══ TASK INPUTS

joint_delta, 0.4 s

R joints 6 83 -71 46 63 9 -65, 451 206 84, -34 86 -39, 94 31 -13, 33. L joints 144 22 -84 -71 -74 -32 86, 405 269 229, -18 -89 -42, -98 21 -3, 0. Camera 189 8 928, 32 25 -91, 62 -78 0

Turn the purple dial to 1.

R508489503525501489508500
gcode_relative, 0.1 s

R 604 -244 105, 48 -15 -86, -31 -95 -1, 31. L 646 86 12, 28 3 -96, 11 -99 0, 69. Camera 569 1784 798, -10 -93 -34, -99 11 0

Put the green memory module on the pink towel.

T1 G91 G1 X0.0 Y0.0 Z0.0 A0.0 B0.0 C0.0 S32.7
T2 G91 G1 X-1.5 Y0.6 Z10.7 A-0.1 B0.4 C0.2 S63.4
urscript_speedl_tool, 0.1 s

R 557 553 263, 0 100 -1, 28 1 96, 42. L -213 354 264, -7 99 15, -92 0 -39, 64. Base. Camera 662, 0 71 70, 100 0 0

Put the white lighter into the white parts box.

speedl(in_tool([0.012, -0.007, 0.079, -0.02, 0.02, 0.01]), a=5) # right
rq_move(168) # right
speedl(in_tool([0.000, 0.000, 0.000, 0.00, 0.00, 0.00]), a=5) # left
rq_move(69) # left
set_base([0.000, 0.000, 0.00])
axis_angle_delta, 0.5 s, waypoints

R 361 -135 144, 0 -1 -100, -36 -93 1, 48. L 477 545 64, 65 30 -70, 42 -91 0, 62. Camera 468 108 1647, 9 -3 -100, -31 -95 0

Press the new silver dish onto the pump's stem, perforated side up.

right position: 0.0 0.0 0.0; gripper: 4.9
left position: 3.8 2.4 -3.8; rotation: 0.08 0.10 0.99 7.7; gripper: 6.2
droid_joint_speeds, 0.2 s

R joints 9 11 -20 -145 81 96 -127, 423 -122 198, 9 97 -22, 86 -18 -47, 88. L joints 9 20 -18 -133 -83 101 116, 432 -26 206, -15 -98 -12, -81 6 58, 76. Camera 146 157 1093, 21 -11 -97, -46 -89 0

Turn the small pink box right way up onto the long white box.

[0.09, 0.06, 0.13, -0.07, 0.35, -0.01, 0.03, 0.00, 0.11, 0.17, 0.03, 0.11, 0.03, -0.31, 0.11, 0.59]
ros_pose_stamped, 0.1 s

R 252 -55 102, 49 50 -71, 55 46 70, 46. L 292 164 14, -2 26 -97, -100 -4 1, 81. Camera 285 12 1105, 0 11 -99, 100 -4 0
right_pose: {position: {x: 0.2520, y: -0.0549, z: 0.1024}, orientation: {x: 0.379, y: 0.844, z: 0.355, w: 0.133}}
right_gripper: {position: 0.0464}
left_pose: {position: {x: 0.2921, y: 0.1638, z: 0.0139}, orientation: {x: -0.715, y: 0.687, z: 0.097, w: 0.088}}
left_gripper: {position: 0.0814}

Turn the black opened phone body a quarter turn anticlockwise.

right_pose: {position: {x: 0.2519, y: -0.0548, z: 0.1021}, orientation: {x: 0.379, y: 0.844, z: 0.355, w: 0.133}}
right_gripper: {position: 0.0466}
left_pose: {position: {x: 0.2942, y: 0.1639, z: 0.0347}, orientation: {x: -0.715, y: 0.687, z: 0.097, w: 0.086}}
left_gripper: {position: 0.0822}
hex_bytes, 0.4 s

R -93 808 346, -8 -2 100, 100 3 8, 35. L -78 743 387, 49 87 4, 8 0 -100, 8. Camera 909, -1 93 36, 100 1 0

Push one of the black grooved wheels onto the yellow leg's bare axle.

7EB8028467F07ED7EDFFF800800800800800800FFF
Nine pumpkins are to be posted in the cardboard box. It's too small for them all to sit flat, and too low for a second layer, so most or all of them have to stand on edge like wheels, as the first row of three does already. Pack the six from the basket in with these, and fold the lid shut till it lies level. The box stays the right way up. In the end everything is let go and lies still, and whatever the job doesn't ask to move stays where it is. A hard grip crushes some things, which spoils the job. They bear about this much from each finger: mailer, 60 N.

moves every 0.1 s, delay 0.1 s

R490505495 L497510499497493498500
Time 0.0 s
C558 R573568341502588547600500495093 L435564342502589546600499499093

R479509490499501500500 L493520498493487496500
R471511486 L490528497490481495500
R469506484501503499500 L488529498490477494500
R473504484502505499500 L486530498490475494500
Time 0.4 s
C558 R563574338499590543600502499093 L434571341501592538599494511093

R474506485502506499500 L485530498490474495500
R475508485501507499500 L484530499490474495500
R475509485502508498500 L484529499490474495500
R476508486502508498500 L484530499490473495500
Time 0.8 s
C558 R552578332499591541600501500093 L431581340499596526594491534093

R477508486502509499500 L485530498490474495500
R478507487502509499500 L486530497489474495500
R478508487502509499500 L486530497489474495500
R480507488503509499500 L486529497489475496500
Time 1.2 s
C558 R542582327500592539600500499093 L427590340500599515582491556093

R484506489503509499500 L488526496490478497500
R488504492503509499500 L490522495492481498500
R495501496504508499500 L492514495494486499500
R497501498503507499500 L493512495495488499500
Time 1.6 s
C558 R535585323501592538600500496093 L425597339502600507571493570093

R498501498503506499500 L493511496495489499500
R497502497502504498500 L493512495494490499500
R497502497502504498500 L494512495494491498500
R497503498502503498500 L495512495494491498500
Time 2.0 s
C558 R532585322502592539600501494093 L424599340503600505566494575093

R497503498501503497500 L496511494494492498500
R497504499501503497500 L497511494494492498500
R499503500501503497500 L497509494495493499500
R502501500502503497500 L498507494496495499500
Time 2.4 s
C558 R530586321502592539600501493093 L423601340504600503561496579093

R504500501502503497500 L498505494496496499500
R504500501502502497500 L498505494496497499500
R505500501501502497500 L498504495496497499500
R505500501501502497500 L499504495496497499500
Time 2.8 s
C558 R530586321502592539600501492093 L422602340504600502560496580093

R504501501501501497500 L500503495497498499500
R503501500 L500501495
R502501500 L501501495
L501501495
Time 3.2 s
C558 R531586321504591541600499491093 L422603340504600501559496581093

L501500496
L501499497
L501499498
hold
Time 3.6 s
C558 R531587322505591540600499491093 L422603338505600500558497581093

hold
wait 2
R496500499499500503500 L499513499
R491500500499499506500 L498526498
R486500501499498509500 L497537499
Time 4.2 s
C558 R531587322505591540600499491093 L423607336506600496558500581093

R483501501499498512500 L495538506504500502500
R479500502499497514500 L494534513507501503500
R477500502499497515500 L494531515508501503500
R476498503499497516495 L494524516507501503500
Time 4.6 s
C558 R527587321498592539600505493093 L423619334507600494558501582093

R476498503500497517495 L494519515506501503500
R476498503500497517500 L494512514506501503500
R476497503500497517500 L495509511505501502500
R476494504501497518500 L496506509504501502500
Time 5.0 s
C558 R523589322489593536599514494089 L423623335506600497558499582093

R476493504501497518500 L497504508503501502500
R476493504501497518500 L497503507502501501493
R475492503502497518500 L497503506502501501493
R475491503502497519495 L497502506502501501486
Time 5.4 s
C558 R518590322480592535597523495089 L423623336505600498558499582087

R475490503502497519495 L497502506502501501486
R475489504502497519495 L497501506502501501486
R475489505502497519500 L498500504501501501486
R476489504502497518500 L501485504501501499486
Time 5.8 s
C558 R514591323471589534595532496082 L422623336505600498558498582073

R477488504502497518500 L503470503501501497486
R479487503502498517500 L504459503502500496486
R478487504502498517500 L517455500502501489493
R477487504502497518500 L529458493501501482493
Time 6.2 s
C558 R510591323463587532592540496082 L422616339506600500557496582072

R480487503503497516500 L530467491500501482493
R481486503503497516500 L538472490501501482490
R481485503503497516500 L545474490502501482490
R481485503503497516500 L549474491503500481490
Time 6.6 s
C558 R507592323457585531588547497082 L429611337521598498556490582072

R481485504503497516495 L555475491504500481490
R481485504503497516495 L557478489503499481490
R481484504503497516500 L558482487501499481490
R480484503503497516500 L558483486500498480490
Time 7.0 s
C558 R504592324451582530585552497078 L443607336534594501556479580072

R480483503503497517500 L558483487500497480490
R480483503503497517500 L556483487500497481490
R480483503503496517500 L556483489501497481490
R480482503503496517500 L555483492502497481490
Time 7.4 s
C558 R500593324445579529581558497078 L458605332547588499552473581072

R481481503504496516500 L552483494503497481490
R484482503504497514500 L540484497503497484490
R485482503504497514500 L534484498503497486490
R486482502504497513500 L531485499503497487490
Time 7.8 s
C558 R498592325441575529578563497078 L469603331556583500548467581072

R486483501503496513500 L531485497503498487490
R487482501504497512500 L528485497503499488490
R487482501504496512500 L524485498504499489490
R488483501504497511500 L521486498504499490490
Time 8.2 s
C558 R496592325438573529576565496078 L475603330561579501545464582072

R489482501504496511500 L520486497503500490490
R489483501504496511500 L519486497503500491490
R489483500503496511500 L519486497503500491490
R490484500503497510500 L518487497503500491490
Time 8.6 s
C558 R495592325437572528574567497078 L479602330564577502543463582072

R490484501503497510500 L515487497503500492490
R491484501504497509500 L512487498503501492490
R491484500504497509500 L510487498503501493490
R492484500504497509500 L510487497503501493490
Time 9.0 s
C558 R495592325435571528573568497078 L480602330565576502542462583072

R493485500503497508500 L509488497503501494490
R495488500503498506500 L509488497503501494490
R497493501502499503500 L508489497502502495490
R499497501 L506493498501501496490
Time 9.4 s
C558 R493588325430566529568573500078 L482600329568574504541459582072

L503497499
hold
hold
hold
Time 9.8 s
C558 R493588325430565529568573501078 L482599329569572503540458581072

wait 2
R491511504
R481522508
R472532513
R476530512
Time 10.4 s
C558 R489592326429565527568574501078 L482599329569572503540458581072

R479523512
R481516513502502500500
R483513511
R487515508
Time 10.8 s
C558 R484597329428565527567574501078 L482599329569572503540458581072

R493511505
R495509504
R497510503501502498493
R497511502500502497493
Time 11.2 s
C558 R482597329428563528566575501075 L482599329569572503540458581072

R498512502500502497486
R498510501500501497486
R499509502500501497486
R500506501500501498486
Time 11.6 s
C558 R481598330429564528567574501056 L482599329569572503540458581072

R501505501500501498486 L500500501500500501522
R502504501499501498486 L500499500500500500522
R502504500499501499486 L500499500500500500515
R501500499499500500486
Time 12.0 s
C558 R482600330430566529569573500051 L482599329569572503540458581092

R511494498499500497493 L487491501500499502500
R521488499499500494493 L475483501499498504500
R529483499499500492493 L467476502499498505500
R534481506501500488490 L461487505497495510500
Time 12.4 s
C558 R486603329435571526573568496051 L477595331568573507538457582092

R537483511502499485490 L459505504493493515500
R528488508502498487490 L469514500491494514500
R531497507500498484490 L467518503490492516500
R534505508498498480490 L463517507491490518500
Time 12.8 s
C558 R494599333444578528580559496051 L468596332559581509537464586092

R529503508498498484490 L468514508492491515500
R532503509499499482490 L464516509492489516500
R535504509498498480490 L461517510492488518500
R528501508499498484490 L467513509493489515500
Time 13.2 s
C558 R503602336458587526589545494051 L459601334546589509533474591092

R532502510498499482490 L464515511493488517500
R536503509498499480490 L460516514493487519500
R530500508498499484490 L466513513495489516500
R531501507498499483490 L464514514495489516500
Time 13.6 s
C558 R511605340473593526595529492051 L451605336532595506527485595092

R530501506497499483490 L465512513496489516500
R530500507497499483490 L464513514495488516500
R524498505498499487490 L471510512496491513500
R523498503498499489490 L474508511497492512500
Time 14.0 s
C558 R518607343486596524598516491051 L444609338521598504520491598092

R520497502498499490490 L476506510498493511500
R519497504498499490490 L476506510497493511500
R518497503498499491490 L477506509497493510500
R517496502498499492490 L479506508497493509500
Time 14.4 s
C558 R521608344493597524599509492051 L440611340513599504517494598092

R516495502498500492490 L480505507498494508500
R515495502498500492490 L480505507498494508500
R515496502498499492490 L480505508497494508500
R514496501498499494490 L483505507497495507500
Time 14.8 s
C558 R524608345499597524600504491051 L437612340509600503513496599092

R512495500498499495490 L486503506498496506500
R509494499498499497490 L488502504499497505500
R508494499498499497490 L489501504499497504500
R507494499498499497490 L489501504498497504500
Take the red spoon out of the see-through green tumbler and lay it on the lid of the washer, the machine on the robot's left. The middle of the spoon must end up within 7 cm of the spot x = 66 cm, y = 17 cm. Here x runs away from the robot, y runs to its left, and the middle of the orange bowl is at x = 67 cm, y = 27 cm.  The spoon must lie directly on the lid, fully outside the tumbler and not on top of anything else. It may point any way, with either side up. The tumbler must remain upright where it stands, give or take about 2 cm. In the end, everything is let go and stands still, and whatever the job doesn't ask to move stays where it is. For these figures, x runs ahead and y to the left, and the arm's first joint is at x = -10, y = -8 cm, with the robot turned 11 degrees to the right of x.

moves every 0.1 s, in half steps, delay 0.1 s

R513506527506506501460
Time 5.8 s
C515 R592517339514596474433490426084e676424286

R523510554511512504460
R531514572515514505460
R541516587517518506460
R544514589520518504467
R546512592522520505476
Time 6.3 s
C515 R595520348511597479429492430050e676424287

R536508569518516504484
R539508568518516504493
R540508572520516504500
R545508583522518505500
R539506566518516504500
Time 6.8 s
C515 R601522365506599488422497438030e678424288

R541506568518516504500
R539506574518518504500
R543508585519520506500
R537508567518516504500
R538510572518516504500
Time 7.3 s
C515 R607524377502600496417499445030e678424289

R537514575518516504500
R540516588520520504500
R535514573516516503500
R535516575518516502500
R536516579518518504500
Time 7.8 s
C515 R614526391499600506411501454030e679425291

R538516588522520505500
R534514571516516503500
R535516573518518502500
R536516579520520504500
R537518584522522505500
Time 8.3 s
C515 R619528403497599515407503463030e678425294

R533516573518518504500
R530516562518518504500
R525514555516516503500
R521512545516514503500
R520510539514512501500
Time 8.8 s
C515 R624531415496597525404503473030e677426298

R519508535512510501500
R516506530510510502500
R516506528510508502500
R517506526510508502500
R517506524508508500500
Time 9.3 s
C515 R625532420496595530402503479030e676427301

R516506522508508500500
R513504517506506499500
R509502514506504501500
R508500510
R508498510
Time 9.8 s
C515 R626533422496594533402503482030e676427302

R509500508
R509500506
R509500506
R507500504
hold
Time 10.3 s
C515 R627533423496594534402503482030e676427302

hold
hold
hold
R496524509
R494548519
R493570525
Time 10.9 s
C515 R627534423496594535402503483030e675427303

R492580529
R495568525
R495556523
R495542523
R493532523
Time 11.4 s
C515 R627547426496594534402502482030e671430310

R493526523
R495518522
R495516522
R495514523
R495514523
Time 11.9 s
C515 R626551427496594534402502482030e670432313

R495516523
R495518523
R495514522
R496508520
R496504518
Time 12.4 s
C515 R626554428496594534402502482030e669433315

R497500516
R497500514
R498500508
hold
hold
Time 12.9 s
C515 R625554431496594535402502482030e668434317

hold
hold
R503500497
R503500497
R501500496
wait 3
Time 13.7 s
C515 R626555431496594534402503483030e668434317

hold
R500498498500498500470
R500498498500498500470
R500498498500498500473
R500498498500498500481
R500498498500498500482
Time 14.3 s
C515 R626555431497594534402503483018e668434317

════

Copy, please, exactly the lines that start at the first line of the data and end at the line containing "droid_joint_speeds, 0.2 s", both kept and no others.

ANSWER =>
joint_delta, 0.4 s

R joints 6 83 -71 46 63 9 -65, 451 206 84, -34 86 -39, 94 31 -13, 33. L joints 144 22 -84 -71 -74 -32 86, 405 269 229, -18 -89 -42, -98 21 -3, 0. Camera 189 8 928, 32 25 -91, 62 -78 0

Turn the purple dial to 1.

R508489503525501489508500
gcode_relative, 0.1 s

R 604 -244 105, 48 -15 -86, -31 -95 -1, 31. L 646 86 12, 28 3 -96, 11 -99 0, 69. Camera 569 1784 798, -10 -93 -34, -99 11 0

Put the green memory module on the pink towel.

T1 G91 G1 X0.0 Y0.0 Z0.0 A0.0 B0.0 C0.0 S32.7
T2 G91 G1 X-1.5 Y0.6 Z10.7 A-0.1 B0.4 C0.2 S63.4
urscript_speedl_tool, 0.1 s

R 557 553 263, 0 100 -1, 28 1 96, 42. L -213 354 264, -7 99 15, -92 0 -39, 64. Base. Camera 662, 0 71 70, 100 0 0

Put the white lighter into the white parts box.

speedl(in_tool([0.012, -0.007, 0.079, -0.02, 0.02, 0.01]), a=5) # right
rq_move(168) # right
speedl(in_tool([0.000, 0.000, 0.000, 0.00, 0.00, 0.00]), a=5) # left
rq_move(69) # left
set_base([0.000, 0.000, 0.00])
axis_angle_delta, 0.5 s, waypoints

R 361 -135 144, 0 -1 -100, -36 -93 1, 48. L 477 545 64, 65 30 -70, 42 -91 0, 62. Camera 468 108 1647, 9 -3 -100, -31 -95 0

Press the new silver dish onto the pump's stem, perforated side up.

right position: 0.0 0.0 0.0; gripper: 4.9
left position: 3.8 2.4 -3.8; rotation: 0.08 0.10 0.99 7.7; gripper: 6.2
droid_joint_speeds, 0.2 s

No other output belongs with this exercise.